Articolo scritto da: Angelo Baggini
Se il contesto ambientale è di interesse mondiale, il contesto energetico è di particolare interesse per quelle regioni povere di fonti energetiche primarie.
Unione Europea e Italia rientrano certamente in quest’ultima categoria e la guerra d’Ucraina lo ha ricordato anche a quanti se lo erano dimenticati.
L’UE produce il 39% del proprio fabbisogno energetico, importandone il restante 61%. Il mix energetico è composto da petrolio (36%), gas naturale (22%), energie rinnovabili (15%) e nucleare (13%). L’Europa importa l’83,5% della domanda di gas naturale, mentre ne produce internamente solo lo 16,5%.
La carenza di fonti energetiche primarie è stato addirittura il primo collante dell’EU che è nata dalla Comunità europea del carbone e dell’acciaio (CECA) creata col Trattato di Parigi del 18 aprile 1951 su iniziativa dei politici francesi Jean Monnet e Robert Schuman, del cancelliere tedesco Konrad Adenauer e del primo ministro italiano Alcide De Gasperi.

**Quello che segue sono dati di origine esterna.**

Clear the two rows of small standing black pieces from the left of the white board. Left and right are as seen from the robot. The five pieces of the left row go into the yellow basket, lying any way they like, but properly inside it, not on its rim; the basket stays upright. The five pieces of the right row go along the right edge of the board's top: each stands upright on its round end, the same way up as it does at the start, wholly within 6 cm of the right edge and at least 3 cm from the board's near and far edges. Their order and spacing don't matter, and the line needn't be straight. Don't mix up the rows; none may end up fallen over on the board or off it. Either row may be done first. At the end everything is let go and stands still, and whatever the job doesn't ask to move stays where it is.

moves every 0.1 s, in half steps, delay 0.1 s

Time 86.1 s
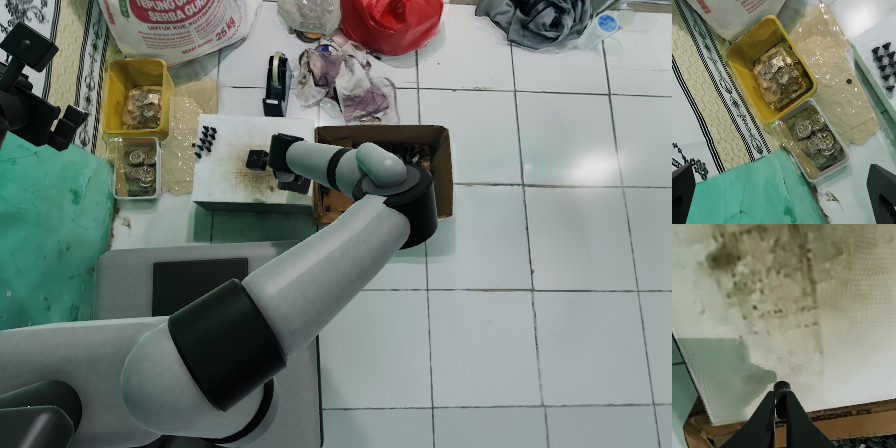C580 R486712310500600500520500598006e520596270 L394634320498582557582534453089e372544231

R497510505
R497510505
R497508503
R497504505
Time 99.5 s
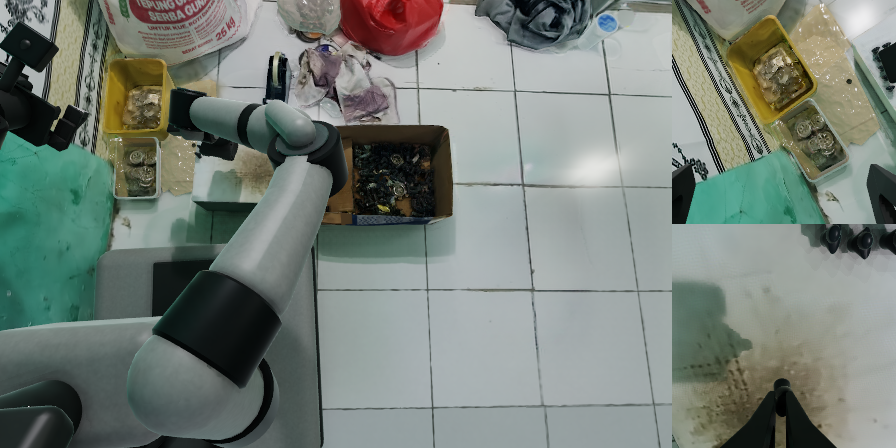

Lo scopo era di mettere in comune le produzioni di queste due materie prime in un’Europa di sei paesi: Belgio, Francia, Germania Occidentale, Italia, Lussemburgo e Paesi Bassi. All’epoca carbone era praticamente sinonimo di energia. La massa critica dei fondatori li avrebbe messo più al sicuro dei capricci del mercato internazionale un elemento strategico per lo sviluppo.